I'm finding that with dynamic linking, even with SxS, Windows Update will come along and stomp on a version of the VC8 CRT (for example it has a security flaw) and then my app will fail to run with older versions.
What are some of the important reasons to stay with the dynamic linking with VC CRT, other than increasing the size of your binaries?
When your program is using something from the CRT that is one of the 'security leaks' that you mention. If you link statically your users won't know that they are subject to a security flaw, and are maybe in danger of a virus. On the other hand if your program doesn't work because it is dynamically linked they will be forced to update to the new safe version.

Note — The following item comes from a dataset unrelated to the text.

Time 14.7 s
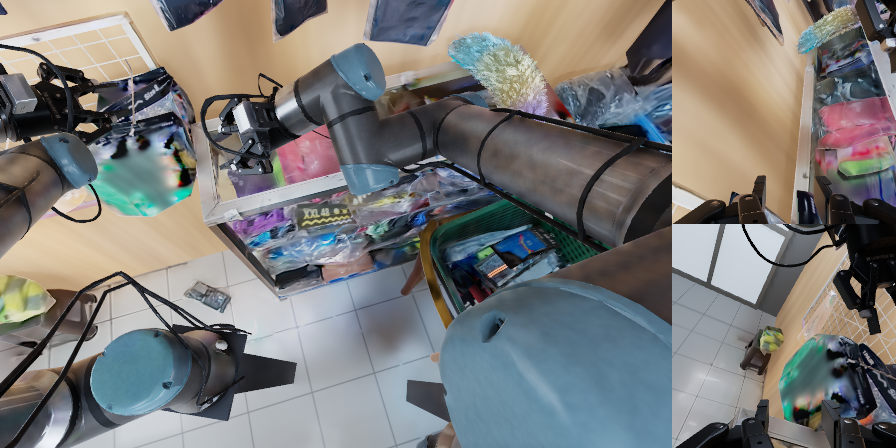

See http://people.redhat.com/drepper/no%5Fstatic%5Flinking.html
It's about linux, but some of the ideas apply.
You're lucky out there in Windows. And Linux literally consists of libraries, and you have such issues with all of them. :-)
As far as I understand, library vendors always retain backward compatibility, especially if it's Microsoft. So, the possible solution is to build your application on an old machine, keeping in mind that Microsoft develops CRT library in the way that your app will run on all further versions.
I prefer static linking. Security is not a really big issue since hackers target applications that many users have installed on their system. So unless your application has over 1 million users, I wouldn't worry about it being exploited by hackers.
I don't like dynamic linking. It just feels too fragile to me.
EDIT: And if you want to make sure that your users have an up-to-date version of your application then also write an updater application that is automatically installed along with your main app. On Windows this could be implemented as a Service.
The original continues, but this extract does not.